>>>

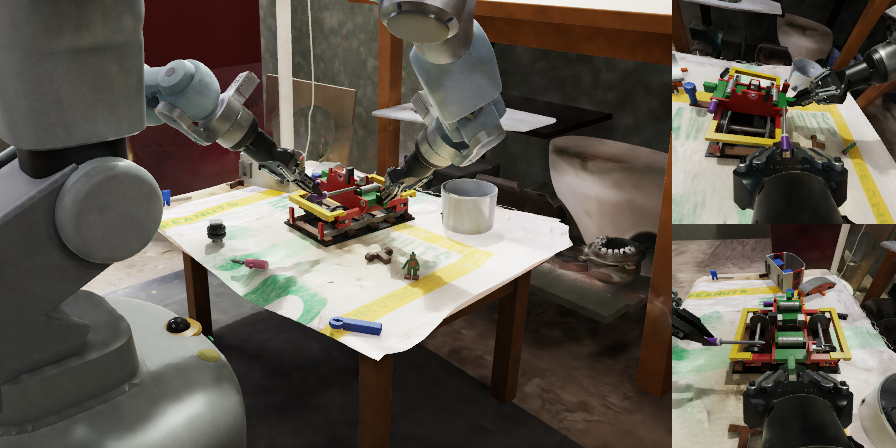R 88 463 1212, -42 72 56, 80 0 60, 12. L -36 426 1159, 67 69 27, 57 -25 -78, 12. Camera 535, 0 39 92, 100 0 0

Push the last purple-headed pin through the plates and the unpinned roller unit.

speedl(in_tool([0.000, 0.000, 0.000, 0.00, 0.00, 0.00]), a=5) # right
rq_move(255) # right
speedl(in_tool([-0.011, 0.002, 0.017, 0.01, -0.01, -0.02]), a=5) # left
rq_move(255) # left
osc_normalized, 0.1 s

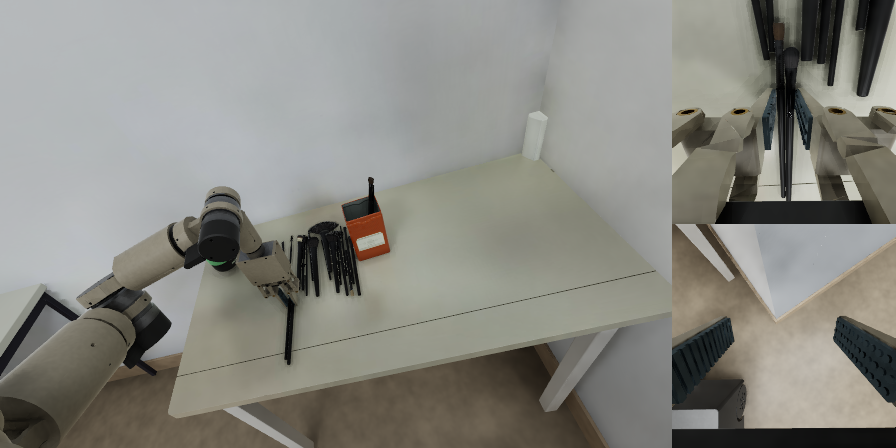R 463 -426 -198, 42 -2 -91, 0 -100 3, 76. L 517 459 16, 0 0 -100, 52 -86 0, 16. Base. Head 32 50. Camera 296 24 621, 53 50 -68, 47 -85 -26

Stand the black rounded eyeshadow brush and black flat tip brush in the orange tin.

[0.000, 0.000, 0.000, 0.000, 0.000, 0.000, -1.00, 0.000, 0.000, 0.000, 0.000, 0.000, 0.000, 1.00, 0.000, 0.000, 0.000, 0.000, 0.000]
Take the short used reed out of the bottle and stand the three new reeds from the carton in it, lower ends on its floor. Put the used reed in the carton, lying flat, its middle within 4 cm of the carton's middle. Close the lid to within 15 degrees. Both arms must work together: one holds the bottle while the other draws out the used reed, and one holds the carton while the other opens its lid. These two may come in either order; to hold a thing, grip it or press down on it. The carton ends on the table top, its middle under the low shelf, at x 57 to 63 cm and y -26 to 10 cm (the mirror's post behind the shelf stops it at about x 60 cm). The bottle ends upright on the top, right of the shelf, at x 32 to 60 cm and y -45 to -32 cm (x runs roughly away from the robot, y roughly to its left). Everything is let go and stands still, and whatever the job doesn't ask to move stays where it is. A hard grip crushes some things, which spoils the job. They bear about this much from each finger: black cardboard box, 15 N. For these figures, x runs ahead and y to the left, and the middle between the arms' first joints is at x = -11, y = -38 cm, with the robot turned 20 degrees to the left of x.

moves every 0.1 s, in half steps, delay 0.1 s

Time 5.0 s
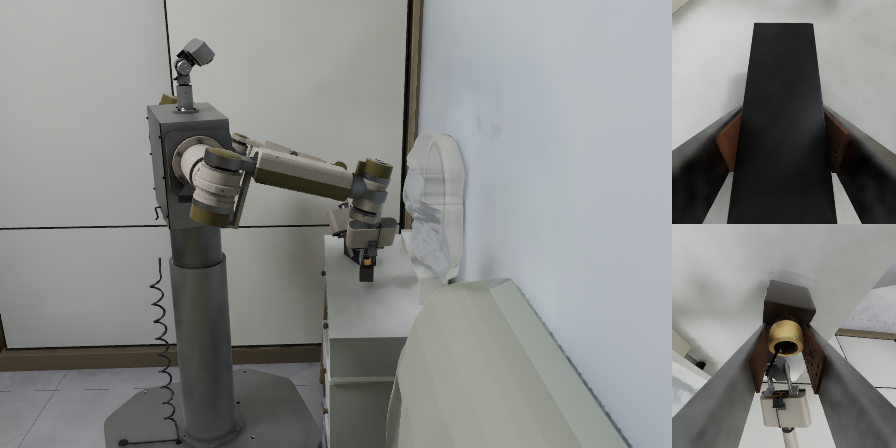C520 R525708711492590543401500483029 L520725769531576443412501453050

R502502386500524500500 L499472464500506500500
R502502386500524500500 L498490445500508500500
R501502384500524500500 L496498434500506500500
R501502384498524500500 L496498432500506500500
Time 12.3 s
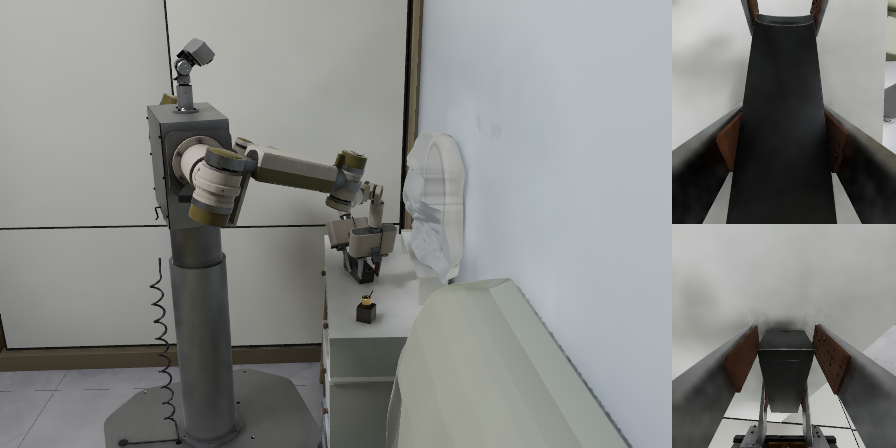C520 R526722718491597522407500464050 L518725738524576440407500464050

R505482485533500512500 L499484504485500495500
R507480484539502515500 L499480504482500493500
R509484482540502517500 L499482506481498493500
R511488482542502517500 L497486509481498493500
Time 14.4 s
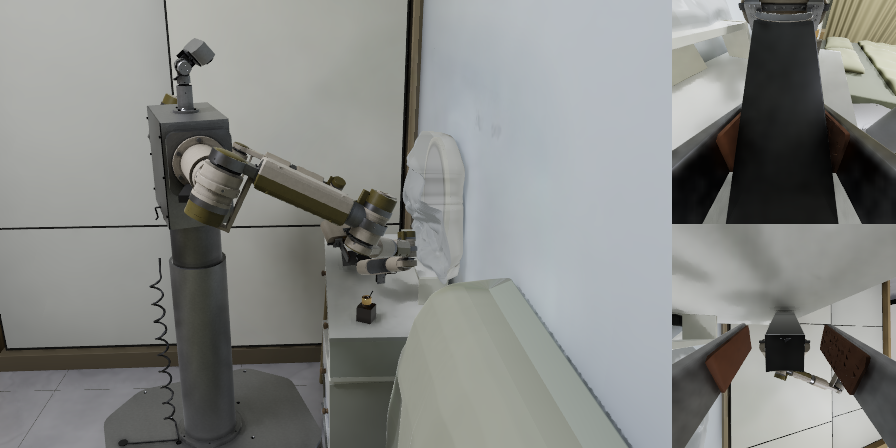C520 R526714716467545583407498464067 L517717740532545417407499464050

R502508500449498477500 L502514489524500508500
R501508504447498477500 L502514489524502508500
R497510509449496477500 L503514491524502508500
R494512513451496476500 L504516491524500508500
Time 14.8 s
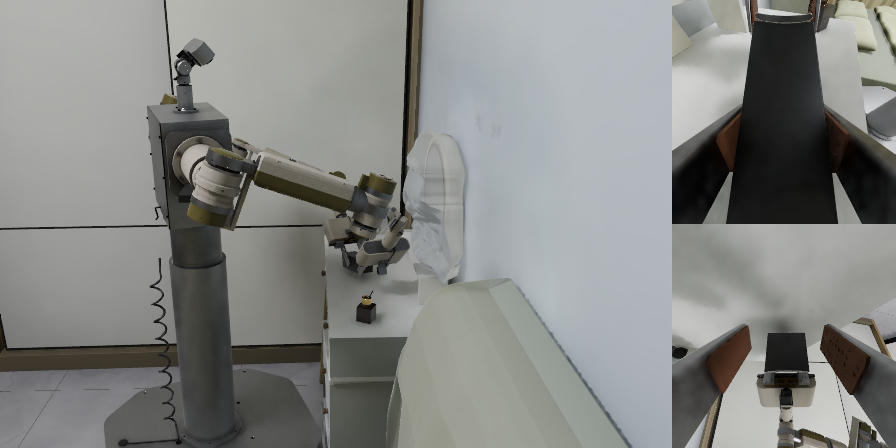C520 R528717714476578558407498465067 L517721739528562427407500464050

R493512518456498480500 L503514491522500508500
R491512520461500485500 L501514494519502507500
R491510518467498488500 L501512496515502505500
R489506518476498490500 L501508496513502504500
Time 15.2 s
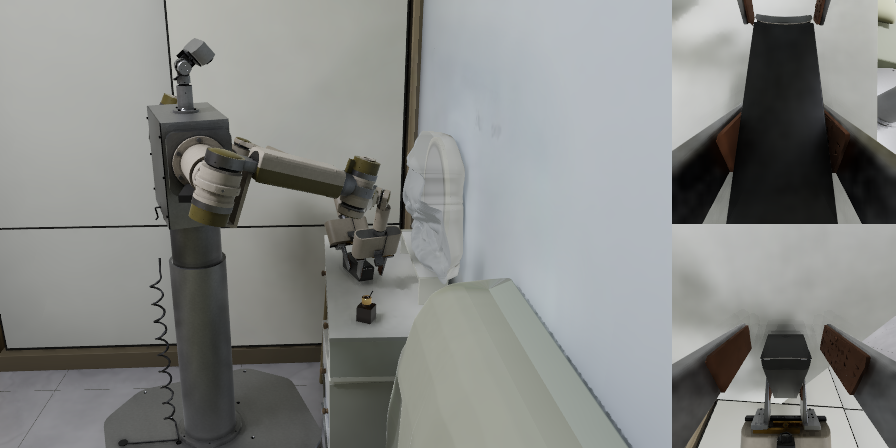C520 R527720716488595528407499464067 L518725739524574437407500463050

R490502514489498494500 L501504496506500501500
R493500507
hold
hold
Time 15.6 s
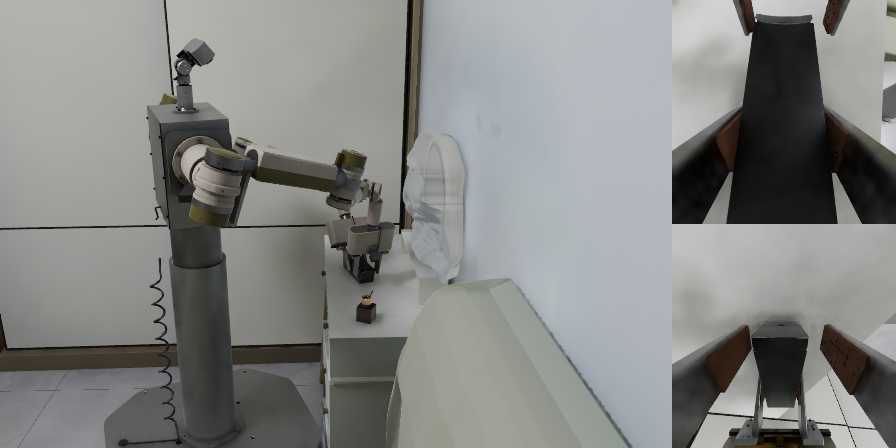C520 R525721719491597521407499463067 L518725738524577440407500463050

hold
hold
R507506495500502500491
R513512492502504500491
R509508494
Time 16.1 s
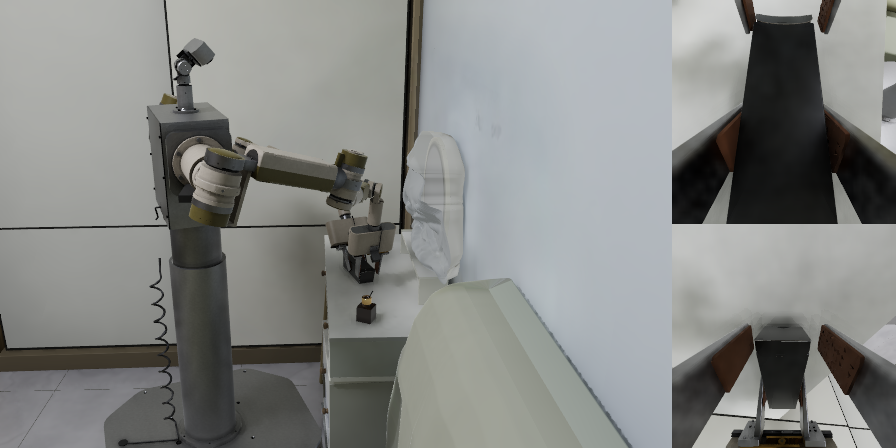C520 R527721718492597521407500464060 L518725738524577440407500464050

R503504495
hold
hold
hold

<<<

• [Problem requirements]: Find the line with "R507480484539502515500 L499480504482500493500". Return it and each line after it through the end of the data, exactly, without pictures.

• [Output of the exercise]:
R507480484539502515500 L499480504482500493500
R509484482540502517500 L499482506481498493500
R511488482542502517500 L497486509481498493500
Time 14.4 s
C520 R526714716467545583407498464067 L517717740532545417407499464050

R502508500449498477500 L502514489524500508500
R501508504447498477500 L502514489524502508500
R497510509449496477500 L503514491524502508500
R494512513451496476500 L504516491524500508500
Time 14.8 s
C520 R528717714476578558407498465067 L517721739528562427407500464050

R493512518456498480500 L503514491522500508500
R491512520461500485500 L501514494519502507500
R491510518467498488500 L501512496515502505500
R489506518476498490500 L501508496513502504500
Time 15.2 s
C520 R527720716488595528407499464067 L518725739524574437407500463050

R490502514489498494500 L501504496506500501500
R493500507
hold
hold
Time 15.6 s
C520 R525721719491597521407499463067 L518725738524577440407500463050

hold
hold
R507506495500502500491
R513512492502504500491
R509508494
Time 16.1 s
C520 R527721718492597521407500464060 L518725738524577440407500464050

R503504495
hold
hold
hold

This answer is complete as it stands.